Petro Andina Resources Inc. announces its operating and financial results for the year ended December 31, 2008. Following the Company's announcements of record oil production on January 20, 2009 and record reserves growth on February 25, 2009, Petro Andina is pleased to announce record net income and funds flow from operations for the year ended December 31, 2008 and the fourth quarter of 2008.
The Company's net income for 2008 was $34.8 million ($0.82 per share fully diluted), compared to a net loss per fully diluted share of $0.18 for 2007. For the three months ended December 31 (fourth quarter) net income was $0.51 per fully diluted share, an increase of 168 percent from the previous quarter of 2008 and compared to $0.01 per fully diluted share in the comparative quarter of 2007.
Funds flow from operations per fully diluted share increased to $2.43 for 2008 compared to $1.01 per fully diluted share for 2007. Funds flow from operations per fully diluted share for the fourth quarter of 2008 was $0.97, for a quarter on quarter increase of 80 percent.
Sales volumes for 2008 averaged 12,089 barrels of oil equivalent per day (boe/d), a 100 percent increase from 2007. Sales volumes in the fourth quarter averaged 15,007 boe/d, for a quarter on quarter increase of 21 percent. Following commissioning of the atmospheric tank treatment facility, daily production volumes for the first quarter of 2009 have been consistent between 15,500 and 16,000 boe/d. Petro Andina is currently utilizing three drilling rigs of which two are working in the development core area and one is allocated to exploration. The water handling facility expansion is on schedule to be commissioned in the second quarter of 2009.
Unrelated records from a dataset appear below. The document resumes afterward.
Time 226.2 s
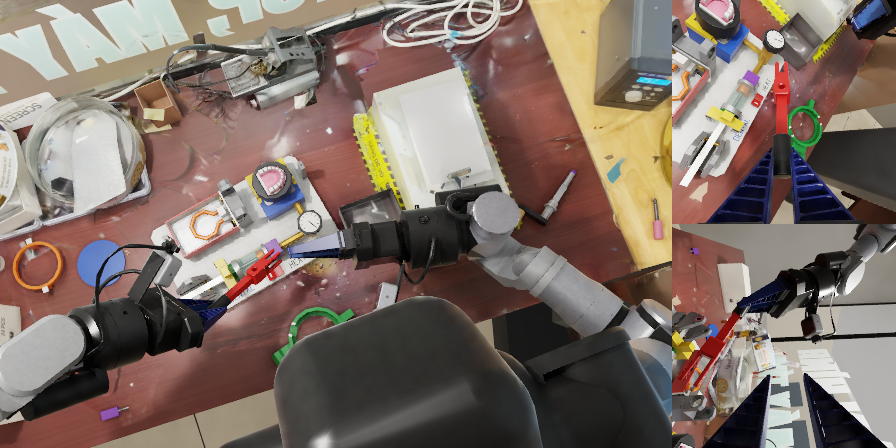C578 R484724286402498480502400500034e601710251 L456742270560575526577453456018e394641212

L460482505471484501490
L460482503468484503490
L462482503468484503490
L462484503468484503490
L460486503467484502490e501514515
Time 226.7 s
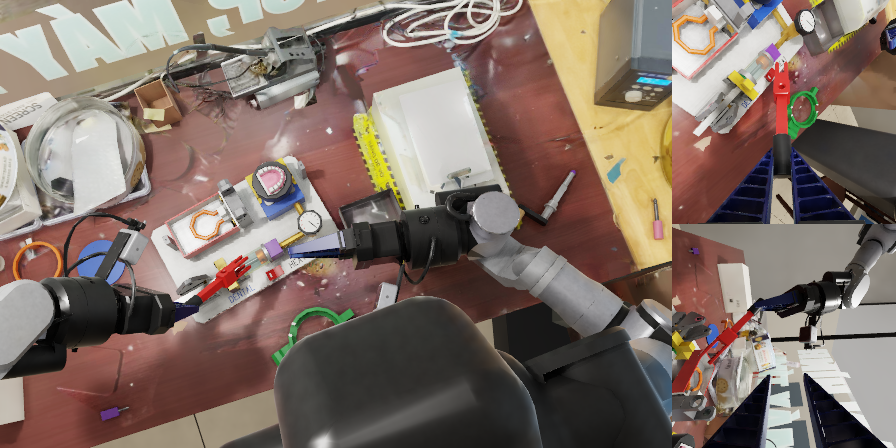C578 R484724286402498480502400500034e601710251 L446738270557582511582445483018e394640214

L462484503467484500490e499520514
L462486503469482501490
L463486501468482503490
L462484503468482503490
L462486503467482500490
Operating netbacks increased to $30.10 per boe, compared to $25.24 per boe in 2007. The principal driver behind the increase in operating netbacks was the decrease in production expenses. Production expenses averaged $9.24 per boe (US$8.66 per boe) for 2008 and $8.26 per boe (US$6.80 per boe) in the three months ended December 31, 2008.
The Company increased its year-end December 31, 2008 proved reserves to 20.2 million boe (a 63 percent increase over 2007 reserves) and proved plus probable reserves to 32.3 million boe (a 40 percent increase over 2007 reserves). Petro Andina increased proved plus probable reserves volumes per basic share (using the number of basic shares outstanding at year-end) to 0.77 barrels per share at December 31, 2008 from 0.58 barrels per share at year-end 2007. Reserves value per fully diluted share (using the weighted average number of fully diluted shares outstanding during the year) is calculated at $9.49 reflecting proved plus probable reserves discounted at 10 percent after tax. This represents a 75 percent increase from year-end 2007 reserves values per fully diluted share.
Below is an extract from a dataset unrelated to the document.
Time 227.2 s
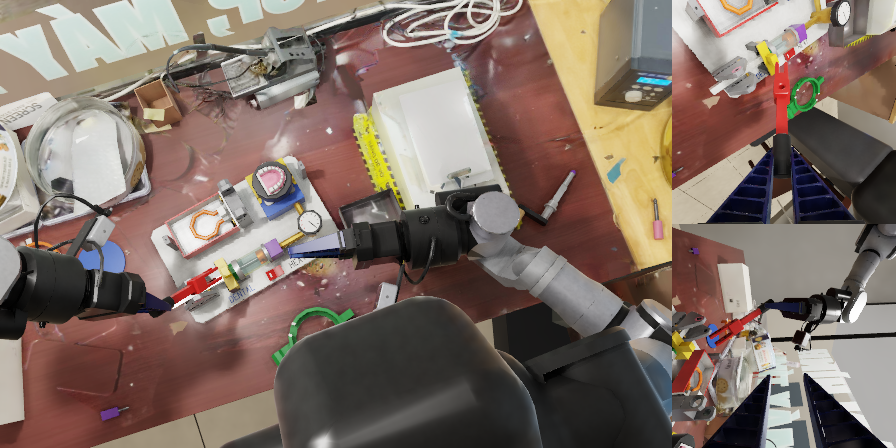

Finding and development (F&D) costs for 2008 were $10.85 per boe, calculated using proved plus probable reserve additions and including future development capital. Cumulative F&D costs, since incorporation of the Company in 2003, calculated on the same basis were $11.05 per boe. The Company's recycle ratio calculated using the 2008 F&D costs per boe and the fourth quarter 2008 operating netback of $36.23 per boe is approximately 3.3 times.
Petro Andina expanded and diversified its opportunity base significantly in 2008. Subject to the final contract execution in Colombia and Trinidad & Tobago, Petro Andina will have a geographically and fiscally diverse exploration portfolio.
The Company exited 2008 in a strong financial position. Working capital was $41.1 million. Long-term debt of $37.0 million represents 0.2 times debt to annualized fourth quarter funds flow from operations. In addition to strong operating and financial results, Petro Andina bought back 814,900 shares at an average price of $5.03 per share pursuant to its normal course issuer bid program.